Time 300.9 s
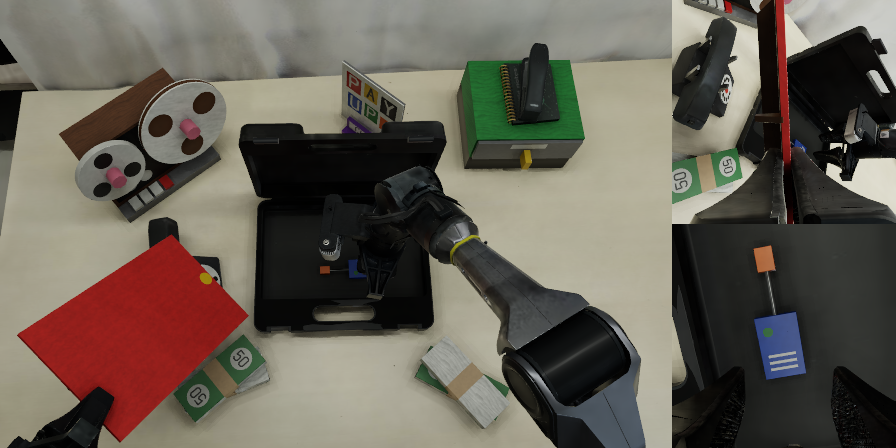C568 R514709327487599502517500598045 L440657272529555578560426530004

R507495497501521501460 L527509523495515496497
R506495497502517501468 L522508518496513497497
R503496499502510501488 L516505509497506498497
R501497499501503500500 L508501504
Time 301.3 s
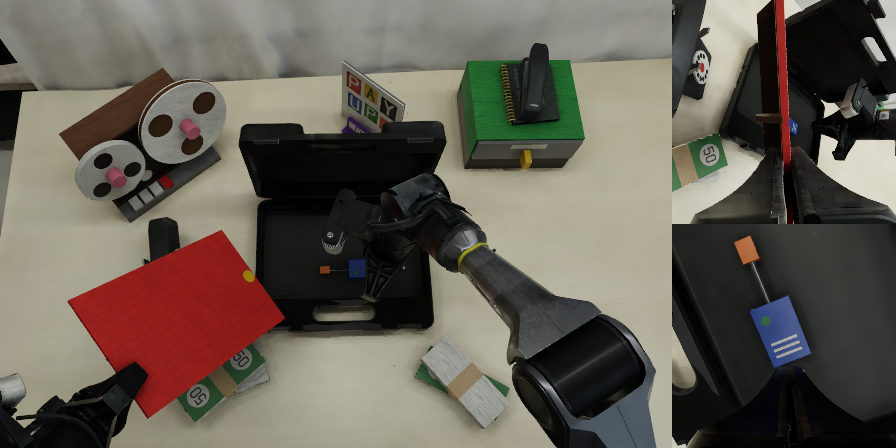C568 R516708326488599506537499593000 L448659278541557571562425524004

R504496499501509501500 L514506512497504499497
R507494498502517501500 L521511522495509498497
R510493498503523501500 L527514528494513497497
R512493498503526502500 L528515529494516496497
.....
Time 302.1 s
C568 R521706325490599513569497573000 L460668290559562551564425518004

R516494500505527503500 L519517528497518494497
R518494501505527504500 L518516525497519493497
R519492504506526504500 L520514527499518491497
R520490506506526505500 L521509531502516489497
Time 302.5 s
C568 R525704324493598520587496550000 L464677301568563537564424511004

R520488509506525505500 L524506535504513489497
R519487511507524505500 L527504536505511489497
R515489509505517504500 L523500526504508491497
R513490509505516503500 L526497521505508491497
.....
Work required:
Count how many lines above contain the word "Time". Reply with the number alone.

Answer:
4